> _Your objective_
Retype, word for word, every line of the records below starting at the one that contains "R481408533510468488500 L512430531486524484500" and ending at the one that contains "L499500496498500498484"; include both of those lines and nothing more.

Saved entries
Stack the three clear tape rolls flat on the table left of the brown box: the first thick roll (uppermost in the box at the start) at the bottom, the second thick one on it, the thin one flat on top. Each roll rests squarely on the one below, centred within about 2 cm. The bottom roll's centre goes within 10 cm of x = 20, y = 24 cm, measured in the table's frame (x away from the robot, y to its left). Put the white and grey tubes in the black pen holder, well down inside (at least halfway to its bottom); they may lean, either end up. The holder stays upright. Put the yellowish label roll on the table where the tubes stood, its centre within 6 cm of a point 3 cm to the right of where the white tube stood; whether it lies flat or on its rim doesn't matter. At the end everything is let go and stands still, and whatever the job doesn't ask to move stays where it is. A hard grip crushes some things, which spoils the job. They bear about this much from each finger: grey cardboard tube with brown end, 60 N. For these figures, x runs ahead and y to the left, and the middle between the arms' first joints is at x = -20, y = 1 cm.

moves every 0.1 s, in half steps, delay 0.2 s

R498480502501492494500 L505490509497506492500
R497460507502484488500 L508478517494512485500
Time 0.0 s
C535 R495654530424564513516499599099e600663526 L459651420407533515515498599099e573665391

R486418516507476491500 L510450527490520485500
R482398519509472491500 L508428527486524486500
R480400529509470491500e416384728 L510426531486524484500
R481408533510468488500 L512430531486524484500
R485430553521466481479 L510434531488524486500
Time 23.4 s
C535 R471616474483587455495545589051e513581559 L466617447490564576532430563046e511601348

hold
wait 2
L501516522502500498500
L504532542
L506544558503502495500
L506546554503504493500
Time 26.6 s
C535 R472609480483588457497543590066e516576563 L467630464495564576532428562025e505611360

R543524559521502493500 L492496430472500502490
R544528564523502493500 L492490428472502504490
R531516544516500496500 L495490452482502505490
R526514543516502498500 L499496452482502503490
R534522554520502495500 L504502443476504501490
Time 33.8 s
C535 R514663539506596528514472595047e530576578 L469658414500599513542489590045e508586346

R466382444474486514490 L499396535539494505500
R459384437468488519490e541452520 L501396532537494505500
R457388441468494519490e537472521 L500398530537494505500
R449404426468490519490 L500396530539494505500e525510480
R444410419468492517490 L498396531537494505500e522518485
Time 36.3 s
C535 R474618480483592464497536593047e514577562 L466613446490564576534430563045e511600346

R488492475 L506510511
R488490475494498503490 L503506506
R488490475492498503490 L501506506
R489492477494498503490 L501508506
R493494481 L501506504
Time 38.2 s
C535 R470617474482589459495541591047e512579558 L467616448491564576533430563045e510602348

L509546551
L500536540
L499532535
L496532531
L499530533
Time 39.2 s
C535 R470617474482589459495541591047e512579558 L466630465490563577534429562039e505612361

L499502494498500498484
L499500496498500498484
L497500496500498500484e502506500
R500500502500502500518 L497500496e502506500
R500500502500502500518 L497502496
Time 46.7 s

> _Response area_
R481408533510468488500 L512430531486524484500
R485430553521466481479 L510434531488524486500
Time 23.4 s
C535 R471616474483587455495545589051e513581559 L466617447490564576532430563046e511601348

hold
wait 2
L501516522502500498500
L504532542
L506544558503502495500
L506546554503504493500
Time 26.6 s
C535 R472609480483588457497543590066e516576563 L467630464495564576532428562025e505611360

R543524559521502493500 L492496430472500502490
R544528564523502493500 L492490428472502504490
R531516544516500496500 L495490452482502505490
R526514543516502498500 L499496452482502503490
R534522554520502495500 L504502443476504501490
Time 33.8 s
C535 R514663539506596528514472595047e530576578 L469658414500599513542489590045e508586346

R466382444474486514490 L499396535539494505500
R459384437468488519490e541452520 L501396532537494505500
R457388441468494519490e537472521 L500398530537494505500
R449404426468490519490 L500396530539494505500e525510480
R444410419468492517490 L498396531537494505500e522518485
Time 36.3 s
C535 R474618480483592464497536593047e514577562 L466613446490564576534430563045e511600346

R488492475 L506510511
R488490475494498503490 L503506506
R488490475492498503490 L501506506
R489492477494498503490 L501508506
R493494481 L501506504
Time 38.2 s
C535 R470617474482589459495541591047e512579558 L467616448491564576533430563045e510602348

L509546551
L500536540
L499532535
L496532531
L499530533
Time 39.2 s
C535 R470617474482589459495541591047e512579558 L466630465490563577534429562039e505612361

L499502494498500498484
L499500496498500498484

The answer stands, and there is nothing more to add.